The author challenges conventional Western concepts of individual existence through his immersive experiences in the cloud-forest ecosystem, where boundaries between organisms become fluid and interconnected. Macfarlane documents how cloud forests function as integrated water-production systems, where mist collection by epiphytes, fungal networks transporting nutrients, and river flow form interconnected hydrological cycles that sustain entire regional ecosystems. His description of swimming in the Rio Los Cedros waterfall becomes a moment of ontological revelation about the processual nature of existence itself. As he stands under the pounding water, he muses, “This river has an aura into which we have passed…and which is changing our being, enlivening us.
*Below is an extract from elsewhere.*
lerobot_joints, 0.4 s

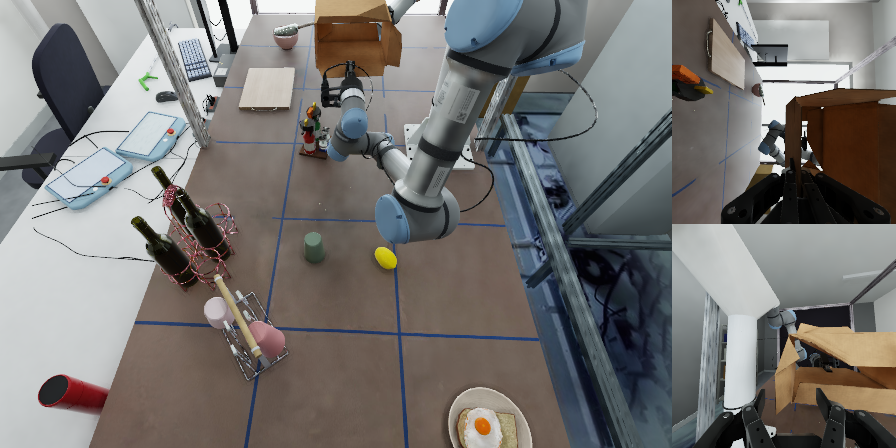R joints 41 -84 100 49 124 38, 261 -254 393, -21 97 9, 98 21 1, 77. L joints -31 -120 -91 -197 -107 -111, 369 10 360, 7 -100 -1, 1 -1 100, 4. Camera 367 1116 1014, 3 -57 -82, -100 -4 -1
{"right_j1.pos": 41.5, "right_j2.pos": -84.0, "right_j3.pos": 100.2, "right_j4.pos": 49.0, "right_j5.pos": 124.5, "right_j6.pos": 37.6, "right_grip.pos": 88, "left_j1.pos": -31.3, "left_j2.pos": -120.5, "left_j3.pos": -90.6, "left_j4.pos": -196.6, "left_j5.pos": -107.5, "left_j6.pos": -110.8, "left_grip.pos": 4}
Would a dying river do this?” (82). The theme of Reimagining Water and Life reaches its philosophical culmination in Macfarlane’s recognition that life operates through relational processes rather than contained individuals: “I’ve never more strongly than here—in the seethe and ooze of the forest, in the flow of the river—perceived the error of understanding life as contained within a skin-sealed singleton” (107). This insight suggests that legal recognition of rivers as living beings reflects deeper truths about the interconnected nature of all existence.
Macfarlane constructs his narrative through a layered approach that weaves together personal memoir, scientific observation, legal history, and philosophical reflection, creating a multidisciplinary exploration that mirrors the complexity of ecological systems themselves. The author uses the physical journey into Los Cedros as a structural metaphor for intellectual and spiritual journeys toward understanding more-than-human consciousness, with each stage of the expedition revealing new dimensions of the central question about rivers’ aliveness. The text’s movement between intimate personal observation and broad historical analysis demonstrates how individual encounters with nature can illuminate larger questions about human relationships with the living world, suggesting that meaningful environmental philosophy must be grounded in direct experience rather than abstract theorizing.